Design also serves as a critical bridge between business strategy and technical execution. It fosters collaboration across functions—balancing business objectives with user needs. This ensures that the solutions we implement not only have a positive business impact but also genuinely matter to the end users.
And here’s the key: human-centered design isn’t just something you do in the early phases. Its real impact comes when it’s applied at the organizational and cultural level. This concept of continuous discovery—where you constantly infuse customer feedback into product decisions throughout the lifecycle—helps ensure sustainable growth over time and keeps up with rapidly changing customer expectations.
Ironically, the insurance industry, which is built on mitigating risk and safeguarding investments for others, sometimes overlooks applying those same principles to its own digital product development. We have these tools at our disposal—human-centered design, early discovery, and continuous feedback—to increase our odds of success. But the reality is, this approach isn’t yet ingrained in the industry’s DNA.
For insurers that want to truly move the needle on CX, it’s about embracing this mindset.

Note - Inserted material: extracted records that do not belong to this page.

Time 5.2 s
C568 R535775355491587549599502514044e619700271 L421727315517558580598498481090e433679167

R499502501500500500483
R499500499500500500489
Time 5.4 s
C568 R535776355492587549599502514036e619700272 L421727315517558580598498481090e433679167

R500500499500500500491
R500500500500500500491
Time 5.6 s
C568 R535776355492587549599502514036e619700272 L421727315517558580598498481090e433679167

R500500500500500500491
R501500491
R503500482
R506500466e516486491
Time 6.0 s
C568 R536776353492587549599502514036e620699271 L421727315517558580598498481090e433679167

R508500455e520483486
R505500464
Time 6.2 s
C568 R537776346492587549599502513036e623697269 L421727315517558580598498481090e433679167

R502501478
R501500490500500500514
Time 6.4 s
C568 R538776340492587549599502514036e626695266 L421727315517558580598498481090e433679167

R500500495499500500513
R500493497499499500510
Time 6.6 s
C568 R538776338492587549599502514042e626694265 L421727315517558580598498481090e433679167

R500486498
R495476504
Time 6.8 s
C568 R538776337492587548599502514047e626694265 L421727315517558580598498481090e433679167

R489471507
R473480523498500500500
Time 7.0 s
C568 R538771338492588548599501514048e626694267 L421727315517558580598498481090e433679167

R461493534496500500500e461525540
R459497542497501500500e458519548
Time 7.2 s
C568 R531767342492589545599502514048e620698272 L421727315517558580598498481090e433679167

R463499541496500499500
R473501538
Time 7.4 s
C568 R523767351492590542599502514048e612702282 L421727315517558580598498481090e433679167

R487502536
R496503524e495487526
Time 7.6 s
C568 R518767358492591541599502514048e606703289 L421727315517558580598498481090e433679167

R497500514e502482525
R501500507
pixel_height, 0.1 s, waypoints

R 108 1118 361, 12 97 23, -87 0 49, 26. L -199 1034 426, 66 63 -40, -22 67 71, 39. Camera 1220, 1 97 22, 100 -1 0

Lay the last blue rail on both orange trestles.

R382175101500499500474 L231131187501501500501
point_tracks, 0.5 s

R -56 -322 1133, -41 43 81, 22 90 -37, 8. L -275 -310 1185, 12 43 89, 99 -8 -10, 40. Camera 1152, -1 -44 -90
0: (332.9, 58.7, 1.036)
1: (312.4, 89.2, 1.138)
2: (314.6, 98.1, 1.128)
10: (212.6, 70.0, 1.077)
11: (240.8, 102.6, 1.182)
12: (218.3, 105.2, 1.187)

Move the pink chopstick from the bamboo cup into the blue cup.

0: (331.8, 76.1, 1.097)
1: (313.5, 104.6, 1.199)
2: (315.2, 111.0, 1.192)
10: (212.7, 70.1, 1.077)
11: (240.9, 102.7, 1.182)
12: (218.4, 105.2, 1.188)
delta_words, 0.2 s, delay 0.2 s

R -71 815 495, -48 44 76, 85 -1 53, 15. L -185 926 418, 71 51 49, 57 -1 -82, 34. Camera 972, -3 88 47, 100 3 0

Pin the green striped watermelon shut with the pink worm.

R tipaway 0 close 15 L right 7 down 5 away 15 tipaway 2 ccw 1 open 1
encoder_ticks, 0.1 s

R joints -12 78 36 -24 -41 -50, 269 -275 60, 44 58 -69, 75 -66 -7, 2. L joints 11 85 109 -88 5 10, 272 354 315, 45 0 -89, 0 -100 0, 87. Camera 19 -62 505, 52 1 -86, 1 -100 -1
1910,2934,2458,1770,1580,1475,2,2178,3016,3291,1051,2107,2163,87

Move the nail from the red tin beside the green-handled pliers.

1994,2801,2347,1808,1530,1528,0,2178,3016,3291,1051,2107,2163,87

It’s about understanding the customer first, investing in the right places, testing early, and continuously adapting based on real feedback. That’s what will help companies avoid the pitfalls of past digital transformations and ensure their investments deliver real results.
Emily: I think that’s a great place to wrap things up.
One final question: In a few sentences: what does the future of CX in insurance look like to you?
Josh: The future of CX in insurance is all about balance—leveraging technology to streamline processes and make things more efficient while still maintaining that human touch where it matters most. We’ll see more personalization and more seamless digital experiences, but also a recognition that people still want empathy and support, especially during critical moments like claims. The companies that can integrate AI and automation thoughtfully, while staying connected to their customers’ real needs, will stand out. Ultimately, the future of CX in insurance is about making the complex feel simple, the impersonal feel human, and creating relationships built on trust and transparency.